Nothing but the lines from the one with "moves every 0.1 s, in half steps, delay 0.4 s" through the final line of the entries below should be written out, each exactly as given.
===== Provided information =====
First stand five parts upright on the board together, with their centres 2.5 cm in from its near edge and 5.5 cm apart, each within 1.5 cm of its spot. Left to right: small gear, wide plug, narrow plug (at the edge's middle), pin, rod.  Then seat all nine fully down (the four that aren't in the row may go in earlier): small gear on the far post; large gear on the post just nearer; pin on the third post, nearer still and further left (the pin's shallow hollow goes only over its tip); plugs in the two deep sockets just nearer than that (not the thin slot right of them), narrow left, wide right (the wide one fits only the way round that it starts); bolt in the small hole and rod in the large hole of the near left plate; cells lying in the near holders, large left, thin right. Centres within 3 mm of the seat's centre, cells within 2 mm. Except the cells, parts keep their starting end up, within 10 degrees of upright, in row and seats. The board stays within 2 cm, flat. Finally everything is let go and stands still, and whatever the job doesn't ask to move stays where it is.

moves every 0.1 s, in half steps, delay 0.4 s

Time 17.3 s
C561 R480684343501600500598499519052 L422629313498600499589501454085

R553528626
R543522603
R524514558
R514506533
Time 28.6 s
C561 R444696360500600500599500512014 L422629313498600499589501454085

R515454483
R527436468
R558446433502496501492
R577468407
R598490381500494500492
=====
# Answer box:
moves every 0.1 s, in half steps, delay 0.4 s

Time 17.3 s
C561 R480684343501600500598499519052 L422629313498600499589501454085

R553528626
R543522603
R524514558
R514506533
Time 28.6 s
C561 R444696360500600500599500512014 L422629313498600499589501454085

R515454483
R527436468
R558446433502496501492
R577468407
R598490381500494500492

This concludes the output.